Lyon chiuse gli occhi, abbandonandosi al lieve oscillare della nave, pensando a Messalina:
"Potrai mai perdonarmi per averti trascinato in questo disastro? E potrai perdonare te stessa per esserti lasciata sfuggire Sin?"
Era il giovane mozzo, infatti, a preoccuparlo.
Aveva sperato che dopo averlo tirato a bordo gli spagnoli avrebbero avuto pietà della sua giovane età; anche essere sbattuto in mezzo agli schiavi a causa del colore della sua pelle sarebbe stato un destino clemente, se paragonato a quello che lo aspettava rimanendo al suo fianco. Il corsaro era certo che il boia non si sarebbe fatto problemi nell'adattare un cappio al collo ossuto del ragazzino.
D'istinto serrò tra le dita i ricci di Sin, cercando di trattenere i singhiozzi per non farlo agitare: più cercava una via d'uscita e più la loro situazione gli pareva drammatica.
"Non doveva finire così" pensò, piangendo in silenzio e rammentando quanto fosse bello il bambino che aveva portato via dai Caraibi alcuni anni prima – così bello che la madre non si era fatta alcuno scrupolo nel tentare di prostituirlo ai suoi clienti. Lyon si era sempre rallegrato di essere stato lui a pagare per i favori della donna, quella sera, e non un altro capitano con poca morale e gusti perversi; quando aveva accolto Sin a bordo era certo di avergli regalato un futuro migliore.
"È questo che fanno gli eroi, no? E a me è sempre piaciuto fingermi uno di loro. Volevo salvarlo, volevo salvarli tutti... Mia madre, Sin, Sylvia, Messalina... Sembrava che stessero aspettando un cavaliere che li traesse in salvo. Ma io non sono un cavaliere, sono solo un bastardo e un senza-ali e tentando di essere qualcosa di diverso li ho trascinati giù con me, invece di aiutarli.
Forse ha ragione Richard.
Forse sarebbe stato meglio se mi avessero ucciso su quella scogliera."
Alberetto di controvelaccio = porzione più alta dell'albero maestro.
«E il Signore gli rese il meritato castigo» = citazione da Maccabei, 2.4.38
Che dire, qui ero proprio nel pieno dello sconforto da sessione e si vede 😂
Così l'Argon è assediata da pirati/fanatici religiosi decisi a mozzare quante più ali possibili e Lyon perde ogni certezza...

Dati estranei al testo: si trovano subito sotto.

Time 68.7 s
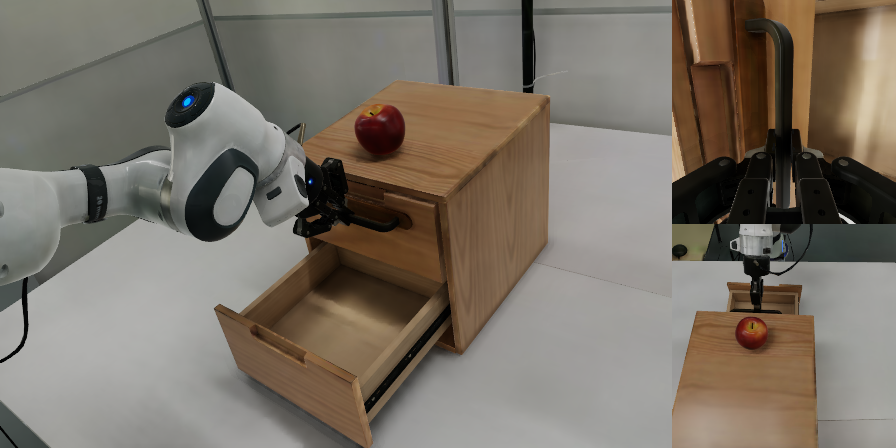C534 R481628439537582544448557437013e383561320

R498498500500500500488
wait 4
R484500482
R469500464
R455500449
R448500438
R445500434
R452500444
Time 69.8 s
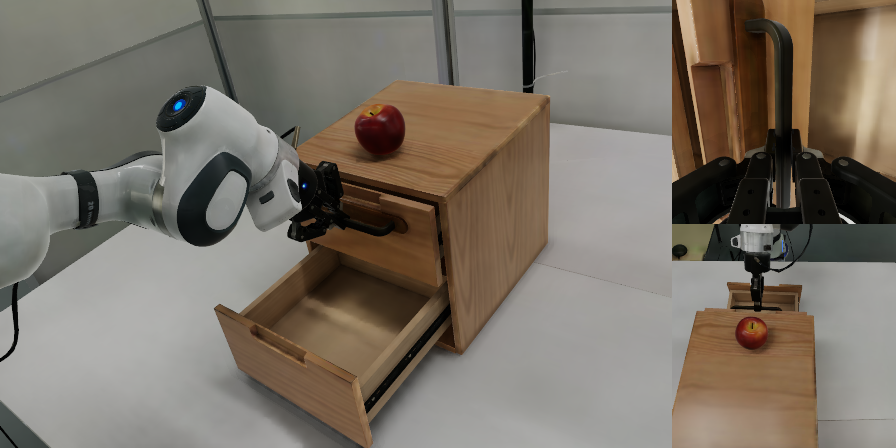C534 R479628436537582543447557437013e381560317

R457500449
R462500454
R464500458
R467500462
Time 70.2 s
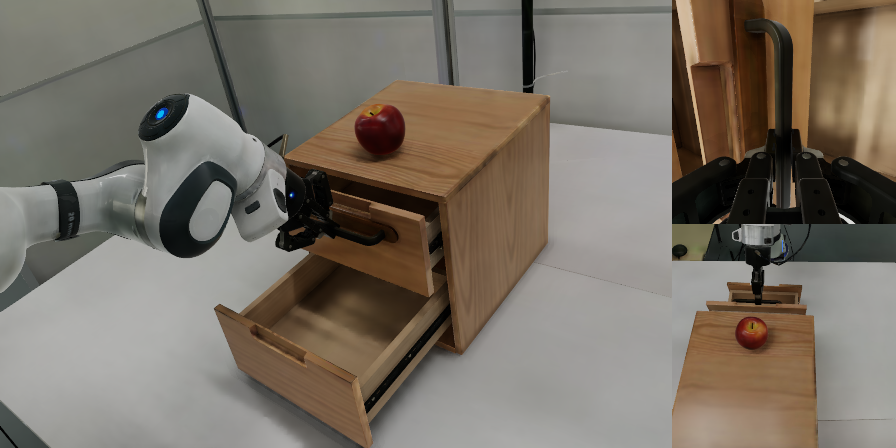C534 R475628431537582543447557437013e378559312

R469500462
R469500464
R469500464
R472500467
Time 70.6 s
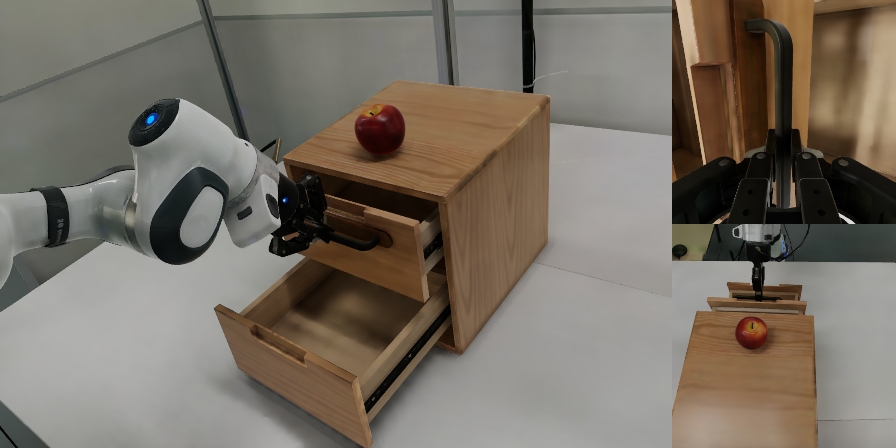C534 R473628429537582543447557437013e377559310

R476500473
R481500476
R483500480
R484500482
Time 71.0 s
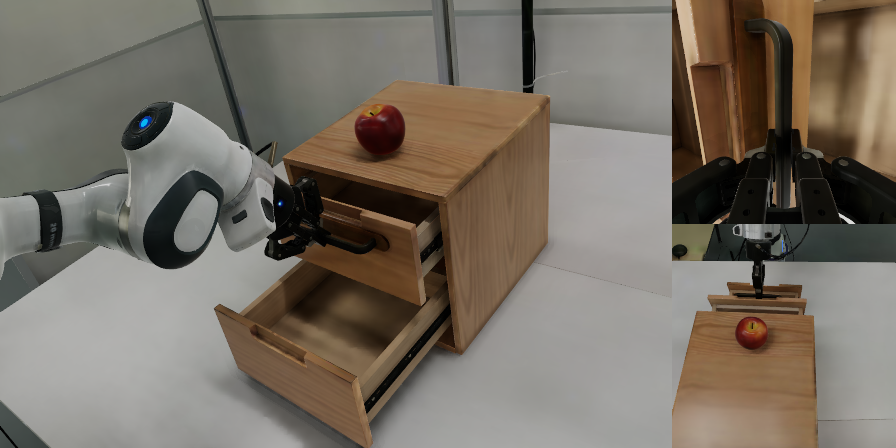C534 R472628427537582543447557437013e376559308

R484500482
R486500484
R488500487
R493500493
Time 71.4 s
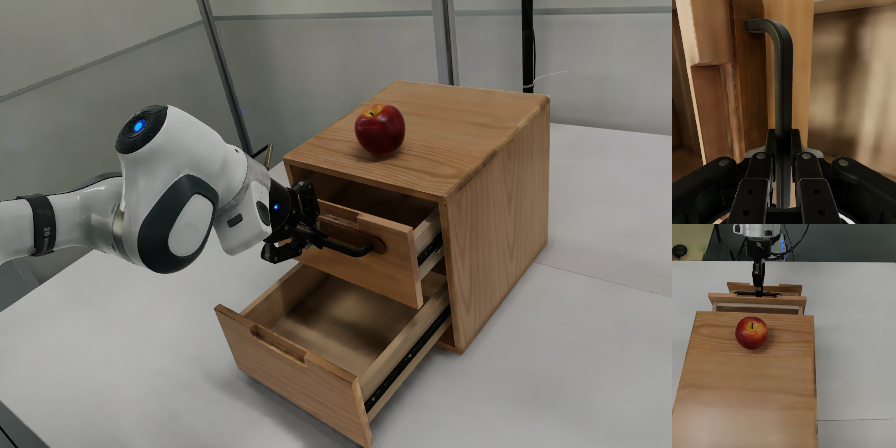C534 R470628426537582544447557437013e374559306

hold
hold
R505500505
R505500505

Ammetto che l'idea del Regno dei Cieli non è proprio tutta farina del mio sacco, ma mi è stata ispirata da "La Stirpe", un libro steampunk di Meljean Brook che vi consiglio tantissimo: ci sono nanorganismi nascosti nelle zollette di zucchero, zombie, una protagonista meticcia che indaga nell'ostilità generale dell'Inghilterra pseudo-vittoriana e un coprotagonista sexy con uno scheletro fatto letteralmente di ferro.
In mezzo a tutto ciò c'era anche un accenno a un pazzo che catturava le aereonavi, che mi ha intrigato tantissimo e mi ha portato a creare il personaggio del reverendo York.